# Simple minimum/maximum problem

1. Jul 13, 2007

### John O' Meara

The voltage E applied to the sending end of a high-pressure transmitting line is connected to the voltage e at the receiving end by the equation $$E^2 = ( e cos \theta + a)^2 + ( e sin\theta +b)^2\\$$, where a and b are constants.
Expand the right-hand side of this equation and by expressing $$a cos\theta + b sin\theta \\$$ in the form $$R cos(\theta + \alpha) \\$$ show that the maximum and minimum values of R as $$\theta$$ varies , are e +/- $$\sqrt{a^2 +b^2} \\$$. ( obtaining these results by differentation is a much more difficult method and we would remind our readers that the calculus is not always the best way of solving a problem.
Expanding this I get: $$E^2= e^2 cos^2\theta +a^2 +2ae cos\theta + e^2 sin^2\theta + 2eb sin\theta +b^2 \\$$, which gives $$E^2 = e^2 +2e(a cos\theta + b sin\theta ) +a^2 + b^2 \\$$, which can be expressed as
$$e^2 + 2e(a cos\theta + b cos(\frac{\pi}{2} - \theta) ) + a^2 + b^2$$. The thing is I do not know how to express R in terms of the coefficients a and b? Thanks for the help.

2. Jul 13, 2007

### D H

Staff Emeritus
You didn't do what you were asked to do.

You rewrote $\sin\theta$ as $\cos(\pi/2-\theta)$. That is not what the problem says to do.
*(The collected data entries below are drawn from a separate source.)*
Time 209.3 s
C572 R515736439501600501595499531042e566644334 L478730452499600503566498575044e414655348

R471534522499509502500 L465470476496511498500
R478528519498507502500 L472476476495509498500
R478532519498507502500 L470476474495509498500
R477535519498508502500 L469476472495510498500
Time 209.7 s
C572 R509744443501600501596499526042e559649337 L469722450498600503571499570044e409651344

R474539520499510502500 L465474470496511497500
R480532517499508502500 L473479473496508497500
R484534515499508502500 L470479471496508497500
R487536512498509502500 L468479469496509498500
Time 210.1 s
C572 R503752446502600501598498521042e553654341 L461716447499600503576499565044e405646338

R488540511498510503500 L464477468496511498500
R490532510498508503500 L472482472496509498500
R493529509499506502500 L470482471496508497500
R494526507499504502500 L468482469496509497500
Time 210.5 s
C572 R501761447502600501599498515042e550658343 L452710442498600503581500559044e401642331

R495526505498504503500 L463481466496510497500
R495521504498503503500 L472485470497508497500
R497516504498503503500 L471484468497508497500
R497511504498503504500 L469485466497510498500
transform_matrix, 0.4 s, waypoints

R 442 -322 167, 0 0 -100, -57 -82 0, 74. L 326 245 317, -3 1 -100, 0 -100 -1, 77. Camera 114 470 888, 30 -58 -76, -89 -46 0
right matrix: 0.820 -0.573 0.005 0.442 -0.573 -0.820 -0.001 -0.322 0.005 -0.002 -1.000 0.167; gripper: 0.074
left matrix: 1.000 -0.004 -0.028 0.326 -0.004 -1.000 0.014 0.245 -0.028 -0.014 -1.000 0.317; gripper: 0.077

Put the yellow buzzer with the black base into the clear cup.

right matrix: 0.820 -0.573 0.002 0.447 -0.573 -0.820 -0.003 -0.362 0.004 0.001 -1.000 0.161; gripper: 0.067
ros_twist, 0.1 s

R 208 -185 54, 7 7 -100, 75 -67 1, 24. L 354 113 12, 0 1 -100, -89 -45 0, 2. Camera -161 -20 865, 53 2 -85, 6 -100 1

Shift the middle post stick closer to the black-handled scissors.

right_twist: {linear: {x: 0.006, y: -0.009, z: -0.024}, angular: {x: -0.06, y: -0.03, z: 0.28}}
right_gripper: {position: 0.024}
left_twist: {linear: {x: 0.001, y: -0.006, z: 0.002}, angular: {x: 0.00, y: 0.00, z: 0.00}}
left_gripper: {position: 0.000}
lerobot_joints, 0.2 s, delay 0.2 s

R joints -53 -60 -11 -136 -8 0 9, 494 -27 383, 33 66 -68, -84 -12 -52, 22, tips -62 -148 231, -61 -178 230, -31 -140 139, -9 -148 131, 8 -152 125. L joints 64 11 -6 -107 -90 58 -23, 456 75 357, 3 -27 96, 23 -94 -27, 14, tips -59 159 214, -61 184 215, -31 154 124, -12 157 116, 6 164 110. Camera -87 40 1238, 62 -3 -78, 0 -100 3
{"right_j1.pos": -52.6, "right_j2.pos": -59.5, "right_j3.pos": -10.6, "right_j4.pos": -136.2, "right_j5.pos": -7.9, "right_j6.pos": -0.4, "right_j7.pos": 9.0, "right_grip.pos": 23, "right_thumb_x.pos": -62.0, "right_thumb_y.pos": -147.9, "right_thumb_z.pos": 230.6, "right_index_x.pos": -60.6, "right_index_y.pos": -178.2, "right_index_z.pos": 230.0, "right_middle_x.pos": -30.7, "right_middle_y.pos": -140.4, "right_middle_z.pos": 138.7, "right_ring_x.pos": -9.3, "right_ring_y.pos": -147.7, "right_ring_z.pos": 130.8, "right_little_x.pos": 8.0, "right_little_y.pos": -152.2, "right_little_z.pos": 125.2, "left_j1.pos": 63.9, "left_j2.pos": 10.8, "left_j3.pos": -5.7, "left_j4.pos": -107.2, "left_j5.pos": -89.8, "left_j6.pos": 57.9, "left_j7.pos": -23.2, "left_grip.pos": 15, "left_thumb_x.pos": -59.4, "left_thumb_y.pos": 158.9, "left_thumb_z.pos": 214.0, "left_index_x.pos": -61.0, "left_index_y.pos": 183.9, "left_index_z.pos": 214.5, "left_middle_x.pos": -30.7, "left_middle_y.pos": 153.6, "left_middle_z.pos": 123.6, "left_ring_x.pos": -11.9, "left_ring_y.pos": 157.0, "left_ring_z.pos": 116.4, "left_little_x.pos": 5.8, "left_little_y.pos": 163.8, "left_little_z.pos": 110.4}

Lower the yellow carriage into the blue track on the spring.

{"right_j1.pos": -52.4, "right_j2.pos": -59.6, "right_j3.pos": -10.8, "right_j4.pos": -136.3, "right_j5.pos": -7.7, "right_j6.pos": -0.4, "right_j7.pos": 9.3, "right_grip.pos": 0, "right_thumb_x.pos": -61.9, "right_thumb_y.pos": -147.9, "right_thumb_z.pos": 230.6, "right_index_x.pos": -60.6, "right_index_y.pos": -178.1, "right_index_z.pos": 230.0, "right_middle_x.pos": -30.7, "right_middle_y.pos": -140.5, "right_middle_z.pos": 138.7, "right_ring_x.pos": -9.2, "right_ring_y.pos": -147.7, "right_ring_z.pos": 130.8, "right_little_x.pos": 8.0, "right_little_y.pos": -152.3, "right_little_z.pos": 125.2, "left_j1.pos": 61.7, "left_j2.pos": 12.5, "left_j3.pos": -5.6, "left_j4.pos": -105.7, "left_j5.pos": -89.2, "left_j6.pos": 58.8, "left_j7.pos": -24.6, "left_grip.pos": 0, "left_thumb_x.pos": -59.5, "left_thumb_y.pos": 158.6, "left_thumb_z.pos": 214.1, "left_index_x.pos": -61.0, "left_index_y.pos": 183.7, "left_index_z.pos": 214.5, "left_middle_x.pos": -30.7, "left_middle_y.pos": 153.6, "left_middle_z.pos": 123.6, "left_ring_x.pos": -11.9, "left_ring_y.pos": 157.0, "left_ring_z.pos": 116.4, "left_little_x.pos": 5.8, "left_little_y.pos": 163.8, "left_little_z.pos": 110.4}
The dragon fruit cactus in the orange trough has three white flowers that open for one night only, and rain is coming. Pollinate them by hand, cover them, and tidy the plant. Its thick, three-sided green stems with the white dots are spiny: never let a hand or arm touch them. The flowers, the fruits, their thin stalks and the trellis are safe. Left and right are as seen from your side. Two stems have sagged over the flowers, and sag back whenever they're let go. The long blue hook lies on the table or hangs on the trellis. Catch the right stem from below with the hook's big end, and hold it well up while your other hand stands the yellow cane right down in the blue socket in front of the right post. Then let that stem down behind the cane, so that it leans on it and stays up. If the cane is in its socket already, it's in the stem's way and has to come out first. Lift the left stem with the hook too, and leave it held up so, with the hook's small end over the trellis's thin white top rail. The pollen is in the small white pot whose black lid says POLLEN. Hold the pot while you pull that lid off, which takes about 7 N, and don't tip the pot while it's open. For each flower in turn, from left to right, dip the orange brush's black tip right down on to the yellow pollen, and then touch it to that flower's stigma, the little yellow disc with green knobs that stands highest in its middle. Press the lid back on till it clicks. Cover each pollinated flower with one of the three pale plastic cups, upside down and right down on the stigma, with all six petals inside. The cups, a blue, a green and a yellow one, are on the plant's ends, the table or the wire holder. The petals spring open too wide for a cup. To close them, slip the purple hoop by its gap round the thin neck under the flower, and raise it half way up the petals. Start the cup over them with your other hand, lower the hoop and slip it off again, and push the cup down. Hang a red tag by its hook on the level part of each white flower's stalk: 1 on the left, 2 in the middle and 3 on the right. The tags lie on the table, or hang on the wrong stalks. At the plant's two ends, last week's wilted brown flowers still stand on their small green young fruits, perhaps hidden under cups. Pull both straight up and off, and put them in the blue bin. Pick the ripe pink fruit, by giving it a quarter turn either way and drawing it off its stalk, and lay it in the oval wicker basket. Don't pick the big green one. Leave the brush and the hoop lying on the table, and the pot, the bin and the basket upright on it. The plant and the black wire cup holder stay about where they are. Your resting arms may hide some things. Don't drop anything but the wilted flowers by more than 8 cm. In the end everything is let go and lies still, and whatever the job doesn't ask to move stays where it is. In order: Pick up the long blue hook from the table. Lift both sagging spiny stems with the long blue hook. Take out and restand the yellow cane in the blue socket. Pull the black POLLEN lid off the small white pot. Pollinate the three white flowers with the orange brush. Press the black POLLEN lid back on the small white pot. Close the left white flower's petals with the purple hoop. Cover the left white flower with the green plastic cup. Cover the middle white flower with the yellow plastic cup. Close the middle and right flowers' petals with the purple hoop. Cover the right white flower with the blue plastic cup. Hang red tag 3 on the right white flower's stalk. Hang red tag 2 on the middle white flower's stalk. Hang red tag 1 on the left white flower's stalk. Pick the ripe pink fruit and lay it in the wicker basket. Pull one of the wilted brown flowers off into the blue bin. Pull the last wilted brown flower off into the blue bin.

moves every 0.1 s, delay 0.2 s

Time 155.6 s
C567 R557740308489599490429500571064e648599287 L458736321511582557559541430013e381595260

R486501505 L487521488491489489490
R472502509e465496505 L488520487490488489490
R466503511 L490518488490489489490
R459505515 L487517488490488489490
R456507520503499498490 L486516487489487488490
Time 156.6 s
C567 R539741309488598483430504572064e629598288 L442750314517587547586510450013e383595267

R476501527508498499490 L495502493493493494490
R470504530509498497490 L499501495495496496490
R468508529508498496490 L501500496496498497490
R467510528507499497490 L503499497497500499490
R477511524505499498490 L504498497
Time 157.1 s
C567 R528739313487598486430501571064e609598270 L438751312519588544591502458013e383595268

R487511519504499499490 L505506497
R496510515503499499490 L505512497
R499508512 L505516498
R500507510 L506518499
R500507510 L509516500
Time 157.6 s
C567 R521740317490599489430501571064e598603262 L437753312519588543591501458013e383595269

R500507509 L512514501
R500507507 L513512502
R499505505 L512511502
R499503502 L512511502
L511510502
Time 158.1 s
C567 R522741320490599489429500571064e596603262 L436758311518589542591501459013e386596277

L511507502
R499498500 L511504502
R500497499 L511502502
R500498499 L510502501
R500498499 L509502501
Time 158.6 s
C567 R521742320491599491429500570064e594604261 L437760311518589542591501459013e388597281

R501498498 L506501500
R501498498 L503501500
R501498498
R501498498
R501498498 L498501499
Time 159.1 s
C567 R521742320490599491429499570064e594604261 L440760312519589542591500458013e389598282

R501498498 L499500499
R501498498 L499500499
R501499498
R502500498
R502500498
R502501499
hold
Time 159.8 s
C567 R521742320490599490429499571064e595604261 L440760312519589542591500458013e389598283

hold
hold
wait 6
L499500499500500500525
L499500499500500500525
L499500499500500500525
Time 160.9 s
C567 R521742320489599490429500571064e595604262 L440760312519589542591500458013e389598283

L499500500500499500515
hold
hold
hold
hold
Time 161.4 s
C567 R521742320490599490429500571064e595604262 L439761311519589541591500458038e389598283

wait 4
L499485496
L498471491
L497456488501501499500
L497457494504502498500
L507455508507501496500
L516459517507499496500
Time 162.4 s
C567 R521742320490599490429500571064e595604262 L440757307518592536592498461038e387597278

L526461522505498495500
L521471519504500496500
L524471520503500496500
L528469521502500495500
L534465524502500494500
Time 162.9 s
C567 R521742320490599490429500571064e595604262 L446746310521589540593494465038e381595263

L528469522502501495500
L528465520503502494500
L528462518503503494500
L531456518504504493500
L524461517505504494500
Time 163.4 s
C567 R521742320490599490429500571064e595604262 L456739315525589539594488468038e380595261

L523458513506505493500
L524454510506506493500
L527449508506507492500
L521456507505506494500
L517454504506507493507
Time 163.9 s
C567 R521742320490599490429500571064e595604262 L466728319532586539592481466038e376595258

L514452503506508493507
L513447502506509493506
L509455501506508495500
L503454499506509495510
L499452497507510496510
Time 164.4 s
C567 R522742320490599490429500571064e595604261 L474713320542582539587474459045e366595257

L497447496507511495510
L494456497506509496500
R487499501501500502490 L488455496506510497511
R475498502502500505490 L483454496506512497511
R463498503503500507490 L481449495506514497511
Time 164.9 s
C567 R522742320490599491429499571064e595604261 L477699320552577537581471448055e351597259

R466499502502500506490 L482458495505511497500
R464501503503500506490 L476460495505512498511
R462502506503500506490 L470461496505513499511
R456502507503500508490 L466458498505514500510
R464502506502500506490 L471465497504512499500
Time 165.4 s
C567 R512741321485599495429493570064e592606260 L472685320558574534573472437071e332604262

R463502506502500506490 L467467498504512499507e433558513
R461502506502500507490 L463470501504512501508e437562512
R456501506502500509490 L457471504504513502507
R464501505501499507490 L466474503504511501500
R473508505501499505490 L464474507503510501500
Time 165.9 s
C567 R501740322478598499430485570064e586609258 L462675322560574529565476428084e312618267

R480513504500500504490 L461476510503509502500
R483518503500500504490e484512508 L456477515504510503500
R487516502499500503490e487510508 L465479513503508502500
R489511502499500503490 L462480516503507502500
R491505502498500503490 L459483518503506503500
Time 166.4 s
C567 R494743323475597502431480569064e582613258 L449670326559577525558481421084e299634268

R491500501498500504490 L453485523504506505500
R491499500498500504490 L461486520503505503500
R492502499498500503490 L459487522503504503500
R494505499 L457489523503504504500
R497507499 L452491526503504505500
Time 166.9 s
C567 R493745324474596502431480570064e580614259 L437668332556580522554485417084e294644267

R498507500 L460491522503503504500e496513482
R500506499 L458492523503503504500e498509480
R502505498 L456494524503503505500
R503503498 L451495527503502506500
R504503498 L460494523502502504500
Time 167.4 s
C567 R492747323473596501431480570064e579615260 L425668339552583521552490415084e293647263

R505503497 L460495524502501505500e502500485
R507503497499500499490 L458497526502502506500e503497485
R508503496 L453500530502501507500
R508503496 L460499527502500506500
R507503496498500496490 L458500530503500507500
The problem specifically says to write $a\cos\theta+b\sin\theta$ in the form $R\cos(\theta+\alpha)[/tex]. Simply expand this latter form, equate to [itex]a\cos\theta+b\sin\theta$, and solve for $R$ and $\alpha$.

3. Jul 13, 2007

### Dick

4. Jul 17, 2007

### John O' Meara

Expanding R $$cos(\theta + \alpha) \\$$ we get$$R( \cos\theta \sin\alpha - \sin\theta \sin\alpha) \\$$. Now $$R \cos\theta\cos\alpha - R \sin\theta\sin\alpha = a \cos\theta + b \sin\theta \\$$ When $$\theta = 0 R = \frac{a}{\cos\alpha} \\$$ When $$\theta = \frac{\pi}{2} R = \frac{-b}{\sin\alpha}\\$$ Therefore $$\tan\alpha = \frac{-b}{a}$$. I would appreciate help in getting R.

Last edited: Jul 17, 2007
5. Jul 17, 2007

### Dick

Ok, so a=R*cos(alpha) and b=-R*sin(alpha). Square and add both of those equations and use everybodies favorite trig identity.